Flying simulated Shuttle landing profiles with the DFBW F-8, the pilots gathered extremely valuable data that supported the Shuttle program in establishing sampling rates and control law execution limits. The DFBW F-8 flight control software had been modified to enable the pilot to vary transport delay times to evaluate their effect on control response. Transport delay is the elapsed time between pilot movement of his cockpit control and the actual movement of the flight control surfaces. It is a function of several factors, including the time needed to do analog-to-digital conversion, the time required to execute the appropriate flight control law, length of the electrical wires to the actuators, and the lag in response of the hydraulic system. If transport delay is too long, the pilot may direct additional control surface movement while his initial commands are in the process of being executed by the flight control system. This can result in overcontrol. Subsequent attempts to correct the overshoot can lead to a series of alternating overshoots or oscillations that are commonly referred to as a PIO. The range of transport delay times within which the Shuttle would be unlikely to encounter a PIO was determined using the DFBW F-8, enabling Dryden to develop a PIO suppression filter for the Shuttle. The PIO suppression filter was
successfully evaluated in the F-8, installed in the Shuttle prior to its first mission into space, and proved to effectively eliminate the PIO issue.[1163]
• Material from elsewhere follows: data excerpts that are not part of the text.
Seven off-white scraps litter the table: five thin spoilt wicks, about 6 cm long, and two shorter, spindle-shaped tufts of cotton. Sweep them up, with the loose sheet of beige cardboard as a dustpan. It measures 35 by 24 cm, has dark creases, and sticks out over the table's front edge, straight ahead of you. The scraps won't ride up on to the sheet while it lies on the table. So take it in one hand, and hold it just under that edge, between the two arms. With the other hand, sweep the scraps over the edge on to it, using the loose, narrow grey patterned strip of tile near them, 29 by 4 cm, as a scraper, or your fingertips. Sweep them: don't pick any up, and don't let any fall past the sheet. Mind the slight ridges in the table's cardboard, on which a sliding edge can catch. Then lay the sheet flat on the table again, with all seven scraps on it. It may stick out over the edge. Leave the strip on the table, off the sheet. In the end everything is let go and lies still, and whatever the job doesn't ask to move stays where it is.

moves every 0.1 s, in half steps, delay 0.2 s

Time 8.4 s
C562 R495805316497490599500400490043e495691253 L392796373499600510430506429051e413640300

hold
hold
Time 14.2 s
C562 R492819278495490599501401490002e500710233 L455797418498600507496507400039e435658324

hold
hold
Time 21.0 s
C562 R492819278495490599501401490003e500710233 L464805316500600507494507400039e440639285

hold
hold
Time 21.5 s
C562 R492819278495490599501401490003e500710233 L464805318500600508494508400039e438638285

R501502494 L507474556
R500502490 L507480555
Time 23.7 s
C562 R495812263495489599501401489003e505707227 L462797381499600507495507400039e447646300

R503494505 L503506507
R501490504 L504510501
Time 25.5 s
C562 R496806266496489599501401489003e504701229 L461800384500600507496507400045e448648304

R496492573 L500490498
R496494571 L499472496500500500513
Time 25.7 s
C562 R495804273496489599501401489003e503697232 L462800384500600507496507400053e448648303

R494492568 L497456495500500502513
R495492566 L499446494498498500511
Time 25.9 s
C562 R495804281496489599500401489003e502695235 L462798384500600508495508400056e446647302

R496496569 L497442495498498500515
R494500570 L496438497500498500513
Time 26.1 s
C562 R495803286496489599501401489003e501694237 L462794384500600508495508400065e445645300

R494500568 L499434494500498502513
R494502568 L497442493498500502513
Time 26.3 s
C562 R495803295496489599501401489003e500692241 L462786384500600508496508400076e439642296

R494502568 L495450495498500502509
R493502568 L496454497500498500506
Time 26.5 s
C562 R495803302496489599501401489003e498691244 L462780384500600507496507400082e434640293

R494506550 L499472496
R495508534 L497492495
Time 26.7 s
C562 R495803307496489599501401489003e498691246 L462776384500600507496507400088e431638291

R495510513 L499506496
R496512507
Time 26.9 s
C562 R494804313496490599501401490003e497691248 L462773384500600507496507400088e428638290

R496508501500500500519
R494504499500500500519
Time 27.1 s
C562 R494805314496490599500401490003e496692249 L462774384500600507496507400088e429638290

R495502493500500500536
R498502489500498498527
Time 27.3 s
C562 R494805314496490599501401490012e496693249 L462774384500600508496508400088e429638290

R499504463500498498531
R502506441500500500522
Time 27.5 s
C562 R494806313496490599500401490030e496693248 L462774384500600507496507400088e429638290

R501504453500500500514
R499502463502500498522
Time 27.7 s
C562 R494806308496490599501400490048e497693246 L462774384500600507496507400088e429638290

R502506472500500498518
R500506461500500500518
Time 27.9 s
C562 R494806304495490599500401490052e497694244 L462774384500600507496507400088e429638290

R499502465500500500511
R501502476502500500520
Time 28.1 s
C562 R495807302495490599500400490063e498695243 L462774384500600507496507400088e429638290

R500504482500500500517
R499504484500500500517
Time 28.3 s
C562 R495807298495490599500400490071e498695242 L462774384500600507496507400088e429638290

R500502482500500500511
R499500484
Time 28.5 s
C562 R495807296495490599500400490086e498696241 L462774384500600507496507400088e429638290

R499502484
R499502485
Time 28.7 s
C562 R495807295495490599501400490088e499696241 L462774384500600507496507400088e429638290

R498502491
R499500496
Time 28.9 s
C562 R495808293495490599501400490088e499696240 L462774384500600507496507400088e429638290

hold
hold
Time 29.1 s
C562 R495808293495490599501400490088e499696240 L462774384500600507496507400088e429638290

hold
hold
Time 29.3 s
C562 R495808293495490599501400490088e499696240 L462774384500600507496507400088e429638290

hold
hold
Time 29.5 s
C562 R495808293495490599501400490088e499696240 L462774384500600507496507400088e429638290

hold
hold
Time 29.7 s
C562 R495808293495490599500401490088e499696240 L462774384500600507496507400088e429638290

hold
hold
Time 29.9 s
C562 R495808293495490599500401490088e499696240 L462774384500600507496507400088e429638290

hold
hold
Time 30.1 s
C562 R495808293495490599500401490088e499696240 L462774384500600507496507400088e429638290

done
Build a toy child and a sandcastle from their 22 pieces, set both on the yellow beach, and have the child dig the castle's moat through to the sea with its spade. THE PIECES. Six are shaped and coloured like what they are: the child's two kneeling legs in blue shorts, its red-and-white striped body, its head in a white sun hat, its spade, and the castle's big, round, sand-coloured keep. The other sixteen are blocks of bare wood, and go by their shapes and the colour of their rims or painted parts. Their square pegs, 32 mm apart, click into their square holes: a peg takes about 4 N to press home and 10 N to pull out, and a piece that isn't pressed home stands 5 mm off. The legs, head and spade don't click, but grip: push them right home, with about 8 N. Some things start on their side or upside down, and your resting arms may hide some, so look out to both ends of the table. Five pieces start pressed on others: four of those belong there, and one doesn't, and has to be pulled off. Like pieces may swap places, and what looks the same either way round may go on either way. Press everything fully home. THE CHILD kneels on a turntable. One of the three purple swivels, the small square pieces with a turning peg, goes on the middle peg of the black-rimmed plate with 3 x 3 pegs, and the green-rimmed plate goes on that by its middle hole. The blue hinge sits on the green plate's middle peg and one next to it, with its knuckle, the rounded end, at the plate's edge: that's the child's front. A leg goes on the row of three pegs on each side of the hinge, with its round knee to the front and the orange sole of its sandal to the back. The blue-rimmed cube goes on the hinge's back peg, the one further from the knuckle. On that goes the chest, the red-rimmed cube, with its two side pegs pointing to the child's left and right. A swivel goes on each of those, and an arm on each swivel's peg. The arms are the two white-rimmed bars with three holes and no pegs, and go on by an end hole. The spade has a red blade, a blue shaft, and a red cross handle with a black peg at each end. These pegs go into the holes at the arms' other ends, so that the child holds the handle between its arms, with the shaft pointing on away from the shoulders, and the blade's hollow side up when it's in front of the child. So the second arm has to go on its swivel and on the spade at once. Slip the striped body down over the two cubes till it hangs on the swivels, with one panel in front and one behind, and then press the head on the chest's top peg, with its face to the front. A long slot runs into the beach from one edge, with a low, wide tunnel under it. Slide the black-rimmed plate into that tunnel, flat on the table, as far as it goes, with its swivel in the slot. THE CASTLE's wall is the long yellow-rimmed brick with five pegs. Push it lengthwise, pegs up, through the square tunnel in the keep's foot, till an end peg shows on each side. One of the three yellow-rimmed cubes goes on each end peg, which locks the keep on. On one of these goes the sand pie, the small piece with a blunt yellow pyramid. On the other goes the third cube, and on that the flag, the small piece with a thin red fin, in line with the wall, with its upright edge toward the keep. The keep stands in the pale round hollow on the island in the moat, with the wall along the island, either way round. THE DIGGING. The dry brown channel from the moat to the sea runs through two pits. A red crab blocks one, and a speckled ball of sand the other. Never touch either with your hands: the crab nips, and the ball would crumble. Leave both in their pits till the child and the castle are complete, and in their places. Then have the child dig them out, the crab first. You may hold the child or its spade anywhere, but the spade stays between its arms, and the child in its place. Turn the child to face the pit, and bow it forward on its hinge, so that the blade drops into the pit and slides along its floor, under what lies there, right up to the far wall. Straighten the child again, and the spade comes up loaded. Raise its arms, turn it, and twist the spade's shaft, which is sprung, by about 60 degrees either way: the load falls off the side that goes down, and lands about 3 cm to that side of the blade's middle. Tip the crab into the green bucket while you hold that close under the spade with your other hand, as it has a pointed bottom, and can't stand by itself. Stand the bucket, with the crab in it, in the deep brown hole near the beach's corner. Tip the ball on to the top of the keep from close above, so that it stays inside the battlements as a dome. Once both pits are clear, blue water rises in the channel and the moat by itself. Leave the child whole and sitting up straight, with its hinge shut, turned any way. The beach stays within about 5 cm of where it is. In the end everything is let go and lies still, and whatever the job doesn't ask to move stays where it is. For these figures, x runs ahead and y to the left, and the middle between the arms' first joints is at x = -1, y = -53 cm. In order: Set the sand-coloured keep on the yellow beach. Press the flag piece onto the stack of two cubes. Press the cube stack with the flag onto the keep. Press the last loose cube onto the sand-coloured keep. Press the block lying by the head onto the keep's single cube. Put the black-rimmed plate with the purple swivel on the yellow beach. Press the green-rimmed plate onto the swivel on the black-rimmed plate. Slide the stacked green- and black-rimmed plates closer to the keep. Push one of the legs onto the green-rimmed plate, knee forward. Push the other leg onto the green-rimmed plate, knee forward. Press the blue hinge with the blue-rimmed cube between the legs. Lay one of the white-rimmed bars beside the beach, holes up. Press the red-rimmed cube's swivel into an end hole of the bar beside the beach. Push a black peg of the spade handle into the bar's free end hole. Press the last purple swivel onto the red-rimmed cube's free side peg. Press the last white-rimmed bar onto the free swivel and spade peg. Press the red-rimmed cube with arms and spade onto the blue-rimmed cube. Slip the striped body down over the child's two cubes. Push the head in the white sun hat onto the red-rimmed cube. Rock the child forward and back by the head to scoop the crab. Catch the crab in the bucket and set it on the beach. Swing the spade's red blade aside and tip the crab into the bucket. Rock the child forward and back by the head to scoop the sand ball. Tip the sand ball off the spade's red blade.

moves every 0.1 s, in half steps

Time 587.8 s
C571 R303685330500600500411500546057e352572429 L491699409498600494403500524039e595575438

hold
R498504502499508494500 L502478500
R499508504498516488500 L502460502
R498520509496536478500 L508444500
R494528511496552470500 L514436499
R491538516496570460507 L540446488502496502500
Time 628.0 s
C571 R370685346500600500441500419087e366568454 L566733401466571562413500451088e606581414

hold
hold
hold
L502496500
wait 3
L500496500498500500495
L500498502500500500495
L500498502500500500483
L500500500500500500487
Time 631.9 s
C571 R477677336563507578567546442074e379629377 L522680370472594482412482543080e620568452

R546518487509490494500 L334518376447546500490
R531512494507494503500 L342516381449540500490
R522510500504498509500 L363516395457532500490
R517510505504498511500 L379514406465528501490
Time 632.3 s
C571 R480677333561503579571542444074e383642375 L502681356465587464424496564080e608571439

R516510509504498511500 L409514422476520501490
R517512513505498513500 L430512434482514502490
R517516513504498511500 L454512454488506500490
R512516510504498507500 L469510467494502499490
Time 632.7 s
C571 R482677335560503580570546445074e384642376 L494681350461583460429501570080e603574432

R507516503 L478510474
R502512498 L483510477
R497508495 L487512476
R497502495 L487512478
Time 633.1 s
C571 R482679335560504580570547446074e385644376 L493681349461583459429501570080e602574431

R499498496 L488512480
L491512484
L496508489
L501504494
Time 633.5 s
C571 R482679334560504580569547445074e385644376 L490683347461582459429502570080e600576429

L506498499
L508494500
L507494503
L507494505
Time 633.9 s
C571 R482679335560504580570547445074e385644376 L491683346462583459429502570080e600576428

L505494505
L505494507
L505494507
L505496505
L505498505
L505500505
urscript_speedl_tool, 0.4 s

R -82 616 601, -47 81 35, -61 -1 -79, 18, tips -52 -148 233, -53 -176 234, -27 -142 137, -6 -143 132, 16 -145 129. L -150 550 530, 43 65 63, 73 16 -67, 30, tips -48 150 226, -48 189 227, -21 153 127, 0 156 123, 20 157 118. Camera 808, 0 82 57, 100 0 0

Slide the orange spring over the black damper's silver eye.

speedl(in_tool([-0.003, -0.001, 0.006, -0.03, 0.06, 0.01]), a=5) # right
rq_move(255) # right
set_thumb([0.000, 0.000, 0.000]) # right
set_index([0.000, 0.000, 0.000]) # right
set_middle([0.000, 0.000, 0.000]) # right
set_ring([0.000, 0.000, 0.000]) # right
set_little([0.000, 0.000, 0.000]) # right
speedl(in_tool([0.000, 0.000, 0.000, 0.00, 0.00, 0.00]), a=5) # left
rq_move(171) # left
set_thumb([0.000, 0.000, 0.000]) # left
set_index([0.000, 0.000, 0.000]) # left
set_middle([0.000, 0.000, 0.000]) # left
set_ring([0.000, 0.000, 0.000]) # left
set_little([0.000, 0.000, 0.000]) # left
During Phase II, 169 flights were accomplished with several other test pilots joining the program, including Stephen D. Ishmael, Rogers Smith, and Edward Schneider. In addition to its previously noted accomplishments, the DFBW F-8 successfully evaluated adaptive control law approaches that would later become standard in many FBW aircraft. It was used in the Optimum Trajectory Research Experiment (OPTRE). This involved testing data uplink and downlink between the F-8 and a computer in the then-new Remotely Piloted Vehicle Facility. This experiment demonstrated that an aircraft equipped with a digital flight control system could be flown using control laws that were operating in ground-based digital computers. The F-8 conducted the first in-flight evaluations of an automatic angle-of-attack limiter and maneuvering flaps. These features are now commonly used on nearly all military and commercial aircraft with fly-by-wire flight controls. The DFBW F-8 also successfully tested an approach that used a backup software system known as the Resident Backup System (REBUS) to survive potential software faults that could cause all three primary flight control system computers to fail. The REBUS concept was later used in other experimental aircraft, as well as in production fly-by-wire flight control systems. The final flight-test effort of the DFBW program involved the development of a methodology called analytical redundancy management. In this concept, dynamic and kinematic relationships between dissimilar sensors and measurements were used to detect and isolate sensor failures.[1164]